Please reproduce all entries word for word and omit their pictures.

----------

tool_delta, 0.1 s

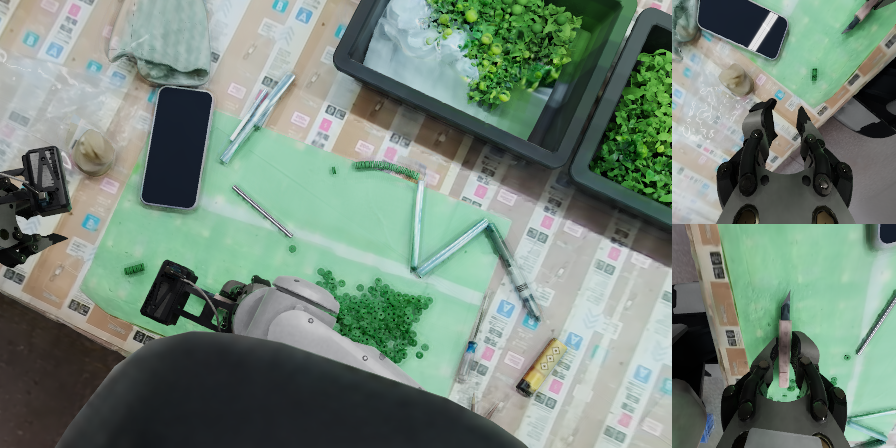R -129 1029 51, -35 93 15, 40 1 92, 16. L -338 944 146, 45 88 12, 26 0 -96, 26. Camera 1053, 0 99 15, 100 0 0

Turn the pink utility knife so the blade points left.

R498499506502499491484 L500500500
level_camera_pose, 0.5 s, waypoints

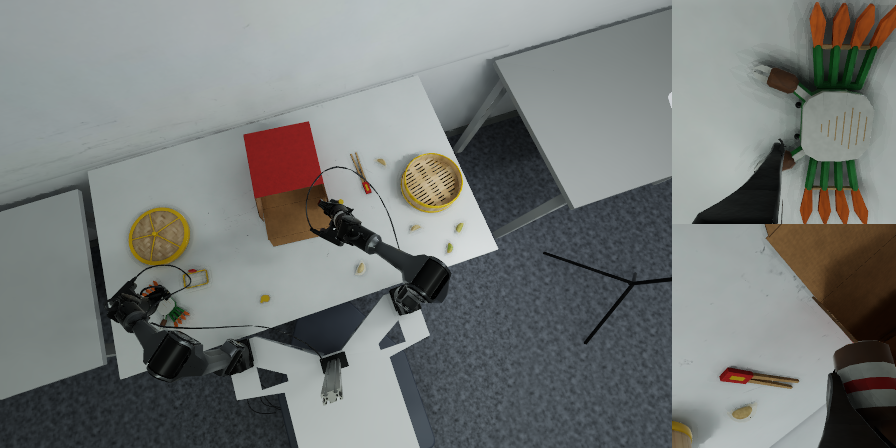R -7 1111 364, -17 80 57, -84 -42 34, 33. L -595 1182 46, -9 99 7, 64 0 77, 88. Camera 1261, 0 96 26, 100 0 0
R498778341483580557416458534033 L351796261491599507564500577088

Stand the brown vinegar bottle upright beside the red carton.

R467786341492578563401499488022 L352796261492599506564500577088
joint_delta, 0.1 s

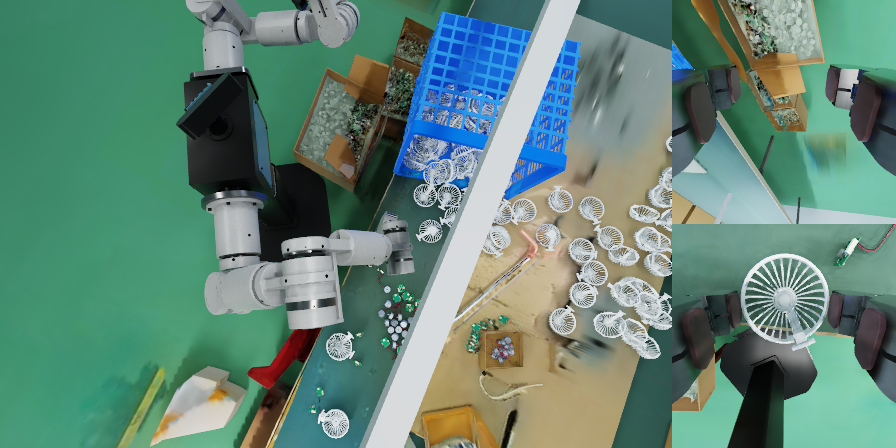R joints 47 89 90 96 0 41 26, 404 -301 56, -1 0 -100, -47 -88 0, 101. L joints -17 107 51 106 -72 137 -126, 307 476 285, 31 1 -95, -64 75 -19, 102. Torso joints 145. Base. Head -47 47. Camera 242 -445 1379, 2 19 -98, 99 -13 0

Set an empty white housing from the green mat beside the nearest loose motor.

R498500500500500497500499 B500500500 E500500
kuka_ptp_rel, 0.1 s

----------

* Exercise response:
tool_delta, 0.1 s

R -129 1029 51, -35 93 15, 40 1 92, 16. L -338 944 146, 45 88 12, 26 0 -96, 26. Camera 1053, 0 99 15, 100 0 0

Turn the pink utility knife so the blade points left.

R498499506502499491484 L500500500
level_camera_pose, 0.5 s, waypoints

R -7 1111 364, -17 80 57, -84 -42 34, 33. L -595 1182 46, -9 99 7, 64 0 77, 88. Camera 1261, 0 96 26, 100 0 0
R498778341483580557416458534033 L351796261491599507564500577088

Stand the brown vinegar bottle upright beside the red carton.

R467786341492578563401499488022 L352796261492599506564500577088
joint_delta, 0.1 s

R joints 47 89 90 96 0 41 26, 404 -301 56, -1 0 -100, -47 -88 0, 101. L joints -17 107 51 106 -72 137 -126, 307 476 285, 31 1 -95, -64 75 -19, 102. Torso joints 145. Base. Head -47 47. Camera 242 -445 1379, 2 19 -98, 99 -13 0

Set an empty white housing from the green mat beside the nearest loose motor.

R498500500500500497500499 B500500500 E500500
kuka_ptp_rel, 0.1 s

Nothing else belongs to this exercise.